Question

If \( z_1 = 2 - 3i \) and the roots of the equation \( z^3 + bz^2 + cz + d = 0 \) are \( i, z_1 \) and \( \overline{z_1} \), then \( b + c + d = \)

• A. \( 13 \)
• B. \( 7 \)
• C. \( 9 - 10i \)
• D. \( 10 - 10i \)

Hint:

If a polynomial equation with real coefficients has a complex root \( a + bi \), then its conjugate \( a - bi \) is also a root. However, in this problem, the coefficients \( b, c, d \) are not necessarily real. To solve, construct the polynomial from its roots and then compare the coefficients.
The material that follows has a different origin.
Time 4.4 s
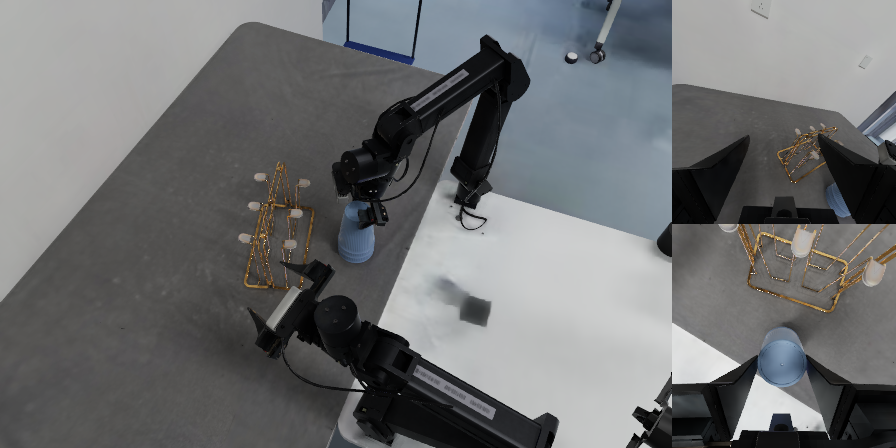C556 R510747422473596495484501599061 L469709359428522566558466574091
Remember to handle complex number arithmetic carefully.

Answer 1

The Correct Option is C

The roots of the cubic equation \( z^3 + bz^2 + cz + d = 0 \) are given as \( i, z_1 = 2 - 3i \), and \( \overline{z_1} = 2 + 3i \).
For a cubic equation with roots \( \alpha, \beta, \gamma \), the equation can be written as \( (z - \alpha)(z - \beta)(z - \gamma) = 0 \).
In our case, the roots are \( i, 2 - 3i, 2 + 3i \).
So the equation is: $$ (z - i)(z - (2 - 3i))(z - (2 + 3i)) = 0 $$ $$ (z - i)((z - 2) + 3i)((z - 2) - 3i) = 0 $$ Using the identity \( (x + y)(x - y) = x^2 - y^2 \) with \( x = z - 2 \) and \( y = 3i \): $$ (z - i)((z - 2)^2 - (3i)^2) = 0 $$ $$ (z - i)((z^2 - 4z + 4) - (9i^2)) = 0 $$ Since \( i^2 = -1 \): $$ (z - i)(z^2 - 4z + 4 - (-9)) = 0 $$ $$ (z - i)(z^2 - 4z + 13) = 0 $$ Expanding this product: $$ z(z^2 - 4z + 13) - i(z^2 - 4z + 13) = 0 $$ $$ z^3 - 4z^2 + 13z - iz^2 + 4iz - 13i = 0 $$ $$ z^3 + (-4 - i)z^2 + (13 + 4i)z - 13i = 0 $$ Comparing this with the given equation \( z^3 + bz^2 + cz + d = 0 \), we have: $$ b = -4 - i $$ $$ c = 13 + 4i $$ $$ d = -13i $$ We need to find \( b + c + d \): $$ b + c + d = (-4 - i) + (13 + 4i) + (-13i) $$ $$ b + c + d = -4 - i + 13 + 4i - 13i $$ $$ b + c + d = (-4 + 13) + (-1 + 4 - 13)i $$ $$ b + c + d = 9 + (-10)i $$ $$ b + c + d = 9 - 10i $$